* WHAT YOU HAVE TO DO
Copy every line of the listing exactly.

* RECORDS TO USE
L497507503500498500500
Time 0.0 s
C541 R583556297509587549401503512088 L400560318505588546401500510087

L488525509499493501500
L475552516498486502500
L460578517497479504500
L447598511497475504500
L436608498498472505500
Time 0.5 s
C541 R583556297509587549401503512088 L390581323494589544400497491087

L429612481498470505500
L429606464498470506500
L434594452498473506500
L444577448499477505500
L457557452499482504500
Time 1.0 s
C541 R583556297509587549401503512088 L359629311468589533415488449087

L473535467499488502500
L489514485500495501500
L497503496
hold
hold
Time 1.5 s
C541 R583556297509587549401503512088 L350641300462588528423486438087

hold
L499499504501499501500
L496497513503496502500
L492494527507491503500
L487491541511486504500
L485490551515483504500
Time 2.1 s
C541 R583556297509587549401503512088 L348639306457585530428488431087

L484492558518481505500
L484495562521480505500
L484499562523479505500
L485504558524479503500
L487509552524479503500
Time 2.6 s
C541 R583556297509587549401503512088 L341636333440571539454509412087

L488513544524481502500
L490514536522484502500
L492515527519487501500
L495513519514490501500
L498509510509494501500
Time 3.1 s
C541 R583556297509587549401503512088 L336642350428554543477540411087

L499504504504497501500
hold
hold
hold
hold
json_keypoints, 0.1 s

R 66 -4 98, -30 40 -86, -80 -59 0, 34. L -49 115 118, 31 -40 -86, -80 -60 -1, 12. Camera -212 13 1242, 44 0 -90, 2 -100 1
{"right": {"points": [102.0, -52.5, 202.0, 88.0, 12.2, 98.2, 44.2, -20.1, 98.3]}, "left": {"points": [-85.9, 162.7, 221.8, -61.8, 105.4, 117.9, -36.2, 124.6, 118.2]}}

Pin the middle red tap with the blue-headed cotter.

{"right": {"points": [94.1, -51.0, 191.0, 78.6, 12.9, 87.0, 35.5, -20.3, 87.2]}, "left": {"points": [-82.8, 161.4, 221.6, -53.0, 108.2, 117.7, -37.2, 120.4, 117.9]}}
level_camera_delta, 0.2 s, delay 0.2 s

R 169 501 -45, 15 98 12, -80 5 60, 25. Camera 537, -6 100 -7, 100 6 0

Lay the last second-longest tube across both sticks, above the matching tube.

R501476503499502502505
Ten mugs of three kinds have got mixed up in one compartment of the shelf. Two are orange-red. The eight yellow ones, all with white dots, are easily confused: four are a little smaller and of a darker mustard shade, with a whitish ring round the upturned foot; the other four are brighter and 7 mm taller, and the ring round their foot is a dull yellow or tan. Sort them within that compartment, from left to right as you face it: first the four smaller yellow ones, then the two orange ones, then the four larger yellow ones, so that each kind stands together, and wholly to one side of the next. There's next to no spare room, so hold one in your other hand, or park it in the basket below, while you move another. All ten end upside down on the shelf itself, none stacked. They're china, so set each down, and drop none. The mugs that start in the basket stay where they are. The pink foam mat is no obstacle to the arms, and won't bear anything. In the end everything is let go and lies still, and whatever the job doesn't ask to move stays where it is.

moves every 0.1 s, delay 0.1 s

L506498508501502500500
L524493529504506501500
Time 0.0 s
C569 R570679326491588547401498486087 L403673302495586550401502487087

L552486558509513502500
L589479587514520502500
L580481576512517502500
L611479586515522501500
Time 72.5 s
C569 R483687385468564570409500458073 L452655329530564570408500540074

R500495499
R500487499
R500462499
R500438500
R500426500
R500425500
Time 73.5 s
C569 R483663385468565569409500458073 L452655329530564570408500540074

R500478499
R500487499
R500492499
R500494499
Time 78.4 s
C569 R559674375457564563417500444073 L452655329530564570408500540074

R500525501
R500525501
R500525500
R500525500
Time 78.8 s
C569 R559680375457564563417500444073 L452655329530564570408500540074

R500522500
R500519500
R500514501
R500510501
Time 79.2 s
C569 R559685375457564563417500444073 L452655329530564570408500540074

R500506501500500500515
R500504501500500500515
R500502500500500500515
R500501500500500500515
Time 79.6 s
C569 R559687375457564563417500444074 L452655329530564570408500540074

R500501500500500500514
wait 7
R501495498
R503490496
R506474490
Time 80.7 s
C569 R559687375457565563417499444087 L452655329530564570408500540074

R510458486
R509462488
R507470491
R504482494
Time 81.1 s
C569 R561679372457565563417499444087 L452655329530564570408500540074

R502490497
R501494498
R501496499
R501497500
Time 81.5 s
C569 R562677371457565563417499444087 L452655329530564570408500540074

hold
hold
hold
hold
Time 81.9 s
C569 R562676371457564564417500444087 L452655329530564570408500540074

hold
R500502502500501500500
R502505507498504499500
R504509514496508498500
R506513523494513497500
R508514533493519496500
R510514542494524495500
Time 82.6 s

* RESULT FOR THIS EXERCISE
L497507503500498500500
Time 0.0 s
C541 R583556297509587549401503512088 L400560318505588546401500510087

L488525509499493501500
L475552516498486502500
L460578517497479504500
L447598511497475504500
L436608498498472505500
Time 0.5 s
C541 R583556297509587549401503512088 L390581323494589544400497491087

L429612481498470505500
L429606464498470506500
L434594452498473506500
L444577448499477505500
L457557452499482504500
Time 1.0 s
C541 R583556297509587549401503512088 L359629311468589533415488449087

L473535467499488502500
L489514485500495501500
L497503496
hold
hold
Time 1.5 s
C541 R583556297509587549401503512088 L350641300462588528423486438087

hold
L499499504501499501500
L496497513503496502500
L492494527507491503500
L487491541511486504500
L485490551515483504500
Time 2.1 s
C541 R583556297509587549401503512088 L348639306457585530428488431087

L484492558518481505500
L484495562521480505500
L484499562523479505500
L485504558524479503500
L487509552524479503500
Time 2.6 s
C541 R583556297509587549401503512088 L341636333440571539454509412087

L488513544524481502500
L490514536522484502500
L492515527519487501500
L495513519514490501500
L498509510509494501500
Time 3.1 s
C541 R583556297509587549401503512088 L336642350428554543477540411087

L499504504504497501500
hold
hold
hold
hold
json_keypoints, 0.1 s

R 66 -4 98, -30 40 -86, -80 -59 0, 34. L -49 115 118, 31 -40 -86, -80 -60 -1, 12. Camera -212 13 1242, 44 0 -90, 2 -100 1
{"right": {"points": [102.0, -52.5, 202.0, 88.0, 12.2, 98.2, 44.2, -20.1, 98.3]}, "left": {"points": [-85.9, 162.7, 221.8, -61.8, 105.4, 117.9, -36.2, 124.6, 118.2]}}

Pin the middle red tap with the blue-headed cotter.

{"right": {"points": [94.1, -51.0, 191.0, 78.6, 12.9, 87.0, 35.5, -20.3, 87.2]}, "left": {"points": [-82.8, 161.4, 221.6, -53.0, 108.2, 117.7, -37.2, 120.4, 117.9]}}
level_camera_delta, 0.2 s, delay 0.2 s

R 169 501 -45, 15 98 12, -80 5 60, 25. Camera 537, -6 100 -7, 100 6 0

Lay the last second-longest tube across both sticks, above the matching tube.

R501476503499502502505
Ten mugs of three kinds have got mixed up in one compartment of the shelf. Two are orange-red. The eight yellow ones, all with white dots, are easily confused: four are a little smaller and of a darker mustard shade, with a whitish ring round the upturned foot; the other four are brighter and 7 mm taller, and the ring round their foot is a dull yellow or tan. Sort them within that compartment, from left to right as you face it: first the four smaller yellow ones, then the two orange ones, then the four larger yellow ones, so that each kind stands together, and wholly to one side of the next. There's next to no spare room, so hold one in your other hand, or park it in the basket below, while you move another. All ten end upside down on the shelf itself, none stacked. They're china, so set each down, and drop none. The mugs that start in the basket stay where they are. The pink foam mat is no obstacle to the arms, and won't bear anything. In the end everything is let go and lies still, and whatever the job doesn't ask to move stays where it is.

moves every 0.1 s, delay 0.1 s

L506498508501502500500
L524493529504506501500
Time 0.0 s
C569 R570679326491588547401498486087 L403673302495586550401502487087

L552486558509513502500
L589479587514520502500
L580481576512517502500
L611479586515522501500
Time 72.5 s
C569 R483687385468564570409500458073 L452655329530564570408500540074

R500495499
R500487499
R500462499
R500438500
R500426500
R500425500
Time 73.5 s
C569 R483663385468565569409500458073 L452655329530564570408500540074

R500478499
R500487499
R500492499
R500494499
Time 78.4 s
C569 R559674375457564563417500444073 L452655329530564570408500540074

R500525501
R500525501
R500525500
R500525500
Time 78.8 s
C569 R559680375457564563417500444073 L452655329530564570408500540074

R500522500
R500519500
R500514501
R500510501
Time 79.2 s
C569 R559685375457564563417500444073 L452655329530564570408500540074

R500506501500500500515
R500504501500500500515
R500502500500500500515
R500501500500500500515
Time 79.6 s
C569 R559687375457564563417500444074 L452655329530564570408500540074

R500501500500500500514
wait 7
R501495498
R503490496
R506474490
Time 80.7 s
C569 R559687375457565563417499444087 L452655329530564570408500540074

R510458486
R509462488
R507470491
R504482494
Time 81.1 s
C569 R561679372457565563417499444087 L452655329530564570408500540074

R502490497
R501494498
R501496499
R501497500
Time 81.5 s
C569 R562677371457565563417499444087 L452655329530564570408500540074

hold
hold
hold
hold
Time 81.9 s
C569 R562676371457564564417500444087 L452655329530564570408500540074

hold
R500502502500501500500
R502505507498504499500
R504509514496508498500
R506513523494513497500
R508514533493519496500
R510514542494524495500
Time 82.6 s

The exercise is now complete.